I’m not telling you who to read, I’m telling you what you’re reading.
posted by MisantropicPainforest at 2:21 PM on March 20 [2 favorites]


History become pure, sovereign science would be for mankind a sort of conclusion of life and a settling of accounts with it. The study of history is something salutary and fruitful for the future only as the attendant of a mighty new current of life, of an evolving culture for example, that is to say only when it is dominated and directed by a higher force and does not itself dominate and direct.

Insofar as it stands in the service of life, history stands in the service of an unhistorical power, and, thus subordinate, it can and should never become a pure science such as, for instance, mathematics is. The question of the degree to which life requires the service of history at all, however, is one of the supreme questions and concerns in regard to the health of a man, a people or a culutre. For when it attains a certain degree of excess, life crumbles and degenerates, and through this degeneration history itself finally degenerates too. Nietzsche - On the Uses and Disadvantages of History for Life
Mark Fisher interpets Nietzsche's message here in Capitalist Realism:
"Some of Nietzsche’s most prescient pages are those in which he describes the ‘oversaturation of an age with history’. ‘It leads an age into a dangerous mood of irony in regard to itself, he wrote in Untimely Meditations, ‘and subsequently into the even more dangerous mood of cynicism’, in which ‘cosmopolitan fingering’, a detached spectatorialism, replaces engagement and involvement. This is the condition of Nietzsche’s Last Man, who has seen everything, but is decadently enfeebled precisely by this excess of (self) awareness."
Does HCR's history stand in the service of life? Is her religious faith in the power of elections attendant of a mighty new current of life, of an evolving culture? Or is it cosmopolitan fingering (or finger-wagging)? As Reich puts it in The Mass Psychology of Fascism, our task is more complex than simply compiling a litany of liberal norms broken or lies told:
That political reaction in the form of fascism had 'befogged, 'corrupted,' and 'hypnotized' the masses is an explanation that is as sterile as the others. This is and will continue to be the function of fascism as long as it exists. Such explanations are sterile because they fail to offer a way out[...]

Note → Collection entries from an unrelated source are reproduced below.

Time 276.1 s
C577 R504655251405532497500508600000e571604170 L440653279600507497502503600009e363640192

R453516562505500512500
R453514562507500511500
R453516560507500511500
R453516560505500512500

To be sure, the economic interests of Geman imperialism were the immediate decisive factors, but we also have to put into proper perspective the mass psychological basis of world wars; we have to ask how the psychological structure of hte masses was capable of absorbing the imperialistic ideology, to translate the imperialistic slogans into deeds that were diametrically opposed to the peaceful, politically disinterested attitude of the German population.
posted by Richard Saunders at 2:44 PM on March 20 [1 favorite]

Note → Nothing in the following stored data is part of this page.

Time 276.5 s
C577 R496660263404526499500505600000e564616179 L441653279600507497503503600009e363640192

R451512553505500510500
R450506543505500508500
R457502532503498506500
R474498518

mean this for another thread somewhere on the blue?
posted by kensington314 at 5:11 PM

ironically, the comment could fit into the gaming thread or this one as a response to

"We don't need to "abolish the two party system", we need to abolish the presidential system and the Senate."
posted by BungaDunga

just disagreeing why we don't need to abolish the senatorial system in a historical example of how it works which led to the impeachment of a president.

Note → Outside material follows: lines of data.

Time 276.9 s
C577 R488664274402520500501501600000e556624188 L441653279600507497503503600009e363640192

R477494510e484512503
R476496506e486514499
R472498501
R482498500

which reminds me of the conundrum, argumentatively wise, concerning the Democratic party under LBJ and a quick slide into Nixon. Teachers I studied under didn't support either but saw the lesser evil in Johnson domestically but thoroughly embroiled into a war he could not win.
Nixon supposedly stopped the war but started a domestic intelligence program
Is this not historically similar to what the article is conveying about a support for Biden even though the Palestinian people were getting pummeled by our weapons in the support of historically dismantling the twitterhistoraverse of the Trump shade historical worldviewpoint.